Hoy, no lo puedo entender. Probablemente, en ese momento haya tenido algún sentido, habrá estado de moda, o qué se yo; pero en este momento no me saco de la cabeza que podría haber reflejado la parte más linda de la vida, y no lo hice. Si me pongo compasivo, imagino que fue la manera que esos adolescentes encontramos para decir «¡Acá estoy! ¡Mírenme!», pero ni así. Además, ¿cómo puede ser que no haya existido un nudo, un proceso de creación en el medio, desde que aprendí a escribir «Mamá» a los 4 años, hasta «Super Salvador»?. Después llegaron otras canciones, algunos cuentos, frases, y hasta algunas cartas de amor que sí valieron la pena; pero ¿antes?.
Dicen que el ser humano, es el único animal que sabe que se va a morir en algún momento. Tal vez por eso es que de una u otra manera, buscamos dejar una huella, o tenemos otra conciencia de nuestros actos. Hoy escribo para darle pelea a la muerte, al olvido y a la suerte. Tengo la necesidad de hacerlo, para no tener tanto miedo, para que al menos mis textos tengan el valor que yo no tengo. Para acomodar ideas, pensamientos, para trasladarme a otro lugar, bilocarme, estando sentado, escribiendo. Es la manera que encontré para militar por las causas en las que creo; es el primer paso que doy para luego ponerle el cuerpo a las luchas. Me refugié en la escritura para no quedarme callado, aún en el más incorruptible silencio. Escribo, para no sentirme tan solo. Me amigué con las palabras, para nunca dejar de creer en ellas. Aprendí que se puede iniciar la revolución desde una hoja en blanco y un lápiz, para comprometerme con lo que pasa alrededor mío.
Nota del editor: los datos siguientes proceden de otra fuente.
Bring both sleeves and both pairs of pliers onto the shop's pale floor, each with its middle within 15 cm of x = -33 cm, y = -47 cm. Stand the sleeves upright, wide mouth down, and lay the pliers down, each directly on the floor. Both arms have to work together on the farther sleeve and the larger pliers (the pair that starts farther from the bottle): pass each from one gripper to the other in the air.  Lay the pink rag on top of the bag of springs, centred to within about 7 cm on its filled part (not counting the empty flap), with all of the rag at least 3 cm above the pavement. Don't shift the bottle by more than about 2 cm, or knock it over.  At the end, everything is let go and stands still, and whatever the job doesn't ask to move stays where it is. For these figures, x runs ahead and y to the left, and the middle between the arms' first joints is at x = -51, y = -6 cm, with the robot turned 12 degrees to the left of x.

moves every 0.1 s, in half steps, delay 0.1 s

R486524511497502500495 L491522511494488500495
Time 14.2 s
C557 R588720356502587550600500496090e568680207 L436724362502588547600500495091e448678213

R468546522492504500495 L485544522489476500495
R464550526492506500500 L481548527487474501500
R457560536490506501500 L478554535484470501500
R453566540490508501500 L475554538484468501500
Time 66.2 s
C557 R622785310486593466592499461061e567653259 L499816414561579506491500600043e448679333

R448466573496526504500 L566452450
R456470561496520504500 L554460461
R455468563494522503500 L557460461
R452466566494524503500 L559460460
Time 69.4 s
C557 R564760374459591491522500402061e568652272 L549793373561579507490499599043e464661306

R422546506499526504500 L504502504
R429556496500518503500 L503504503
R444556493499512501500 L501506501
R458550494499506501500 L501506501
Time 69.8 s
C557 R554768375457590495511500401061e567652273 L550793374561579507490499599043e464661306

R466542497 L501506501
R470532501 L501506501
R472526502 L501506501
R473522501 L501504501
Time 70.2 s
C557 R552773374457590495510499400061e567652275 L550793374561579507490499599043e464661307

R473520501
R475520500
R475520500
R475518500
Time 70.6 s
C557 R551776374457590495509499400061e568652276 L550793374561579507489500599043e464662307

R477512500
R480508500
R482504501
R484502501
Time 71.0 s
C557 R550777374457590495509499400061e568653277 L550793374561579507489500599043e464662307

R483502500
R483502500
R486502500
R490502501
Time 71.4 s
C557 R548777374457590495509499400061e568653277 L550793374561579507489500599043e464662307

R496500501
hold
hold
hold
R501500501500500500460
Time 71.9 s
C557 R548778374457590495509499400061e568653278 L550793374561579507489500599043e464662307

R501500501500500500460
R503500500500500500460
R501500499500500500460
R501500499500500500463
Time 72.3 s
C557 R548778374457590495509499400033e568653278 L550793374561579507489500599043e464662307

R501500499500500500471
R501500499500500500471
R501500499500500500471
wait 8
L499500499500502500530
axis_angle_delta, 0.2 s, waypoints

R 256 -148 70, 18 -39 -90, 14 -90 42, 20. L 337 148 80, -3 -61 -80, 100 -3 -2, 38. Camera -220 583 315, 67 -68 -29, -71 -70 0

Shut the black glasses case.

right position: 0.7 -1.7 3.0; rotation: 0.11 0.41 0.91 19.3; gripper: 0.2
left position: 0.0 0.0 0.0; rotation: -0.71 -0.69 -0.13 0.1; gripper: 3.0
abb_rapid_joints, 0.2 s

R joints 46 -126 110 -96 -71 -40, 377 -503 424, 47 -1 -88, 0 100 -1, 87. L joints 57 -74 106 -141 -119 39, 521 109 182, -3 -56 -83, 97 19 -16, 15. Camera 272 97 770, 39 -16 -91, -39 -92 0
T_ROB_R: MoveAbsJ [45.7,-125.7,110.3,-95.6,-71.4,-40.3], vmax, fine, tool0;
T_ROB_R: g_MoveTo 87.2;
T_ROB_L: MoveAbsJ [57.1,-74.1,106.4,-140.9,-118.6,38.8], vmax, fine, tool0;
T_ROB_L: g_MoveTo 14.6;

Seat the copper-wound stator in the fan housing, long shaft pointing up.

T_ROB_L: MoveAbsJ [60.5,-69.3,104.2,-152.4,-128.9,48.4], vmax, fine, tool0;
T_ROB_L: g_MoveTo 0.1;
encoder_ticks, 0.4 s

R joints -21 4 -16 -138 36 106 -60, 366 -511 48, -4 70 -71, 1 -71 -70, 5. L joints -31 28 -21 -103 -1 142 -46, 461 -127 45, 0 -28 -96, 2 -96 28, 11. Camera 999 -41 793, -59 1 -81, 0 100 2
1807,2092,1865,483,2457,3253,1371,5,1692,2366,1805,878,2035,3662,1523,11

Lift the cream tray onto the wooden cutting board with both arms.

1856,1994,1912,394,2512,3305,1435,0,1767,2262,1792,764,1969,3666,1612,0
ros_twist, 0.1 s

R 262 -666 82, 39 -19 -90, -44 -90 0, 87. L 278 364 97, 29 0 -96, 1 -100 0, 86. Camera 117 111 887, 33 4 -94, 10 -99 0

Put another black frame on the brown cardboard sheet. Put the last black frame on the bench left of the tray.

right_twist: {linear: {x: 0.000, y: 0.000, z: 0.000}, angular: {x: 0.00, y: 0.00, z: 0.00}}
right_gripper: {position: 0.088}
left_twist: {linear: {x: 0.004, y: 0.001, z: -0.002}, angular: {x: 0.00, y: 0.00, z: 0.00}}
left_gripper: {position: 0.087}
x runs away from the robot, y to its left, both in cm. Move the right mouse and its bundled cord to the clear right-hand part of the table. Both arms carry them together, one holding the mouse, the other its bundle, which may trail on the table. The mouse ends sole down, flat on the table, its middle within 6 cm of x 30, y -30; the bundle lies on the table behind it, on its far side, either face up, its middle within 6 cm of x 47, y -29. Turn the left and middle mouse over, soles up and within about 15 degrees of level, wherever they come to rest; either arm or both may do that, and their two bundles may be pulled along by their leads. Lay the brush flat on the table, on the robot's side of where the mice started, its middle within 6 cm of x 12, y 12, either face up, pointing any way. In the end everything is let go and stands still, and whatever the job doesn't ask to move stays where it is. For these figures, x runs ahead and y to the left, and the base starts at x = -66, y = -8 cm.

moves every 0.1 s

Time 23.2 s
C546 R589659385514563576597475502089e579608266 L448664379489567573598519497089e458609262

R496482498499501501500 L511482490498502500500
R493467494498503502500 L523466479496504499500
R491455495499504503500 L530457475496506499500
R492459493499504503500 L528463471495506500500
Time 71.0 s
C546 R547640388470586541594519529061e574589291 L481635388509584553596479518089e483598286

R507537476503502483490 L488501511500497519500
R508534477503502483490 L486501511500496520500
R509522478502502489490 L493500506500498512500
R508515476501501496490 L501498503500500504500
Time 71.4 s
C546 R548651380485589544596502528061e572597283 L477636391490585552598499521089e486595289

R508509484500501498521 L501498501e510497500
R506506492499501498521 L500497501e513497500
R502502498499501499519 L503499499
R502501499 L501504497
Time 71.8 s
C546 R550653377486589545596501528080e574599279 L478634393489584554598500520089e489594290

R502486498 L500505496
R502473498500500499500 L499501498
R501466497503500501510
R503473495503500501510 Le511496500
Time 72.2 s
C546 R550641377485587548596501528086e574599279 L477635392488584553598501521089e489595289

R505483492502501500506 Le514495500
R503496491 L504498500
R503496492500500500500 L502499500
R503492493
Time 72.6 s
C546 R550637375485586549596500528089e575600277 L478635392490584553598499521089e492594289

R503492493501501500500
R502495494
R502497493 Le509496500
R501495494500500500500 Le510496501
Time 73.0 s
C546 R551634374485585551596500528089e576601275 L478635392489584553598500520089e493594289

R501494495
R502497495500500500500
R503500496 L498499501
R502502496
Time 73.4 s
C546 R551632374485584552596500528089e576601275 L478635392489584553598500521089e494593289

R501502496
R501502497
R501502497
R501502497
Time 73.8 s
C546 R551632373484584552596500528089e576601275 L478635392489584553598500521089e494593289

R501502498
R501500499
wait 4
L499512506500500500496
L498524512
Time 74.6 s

O al menos, son las razones por las que me auto convenzo… ¿En serio no hice otra cosa más que escribir mi nombre hasta los 16 años?, ¿no tenía otra cosa que decir, otras inquietudes, algo que gritar?. Menemismo, la enfermera que se llevó al Diego, el helicóptero de De la Rúa, el Chino en los saqueos, los descensos de Belgrano, ¿acaso nada me pareció injusto ni me conmovió para hacerlo papel?.
Por suerte, en casa me taladraron con el lema:»El que busca siempre encuentra», y seguí revolviendo la caja. Así apareció una bolsa llena de rastis con soldaditos mezclados, que me devolvió todas las convicciones, y me amigó con esa etapa de mi vida con la que ya llevaba peleado 45 minutos. Mientras recordaba las horas que pasé construyendo castillos y casas, apareció la guía de instrucciones de los rastis, intervenida con una fibra con mi letra, y que se corresponde con esta época que creía oscura en cuanto a la libertad y la revolución; se ve que siempre quise levantar la voz, pelear por causas nobles, aún cuando pequeño. Esa intervención, ese escrito, que data de mi niñez pre firmas, tiene la misma fuerza que me acompaña hoy para pelearle a la injusticia. Ya todo tiene sentido, Super Salvador no apareció de la nada, fue producto de años de lucha, y por lo visto, hasta algunas fueron victorias. Una hoja en blanco y un lápiz, son armas para lograr lo que queremos. El papel en la bolsa, decía: «Papi, no la tires por favor».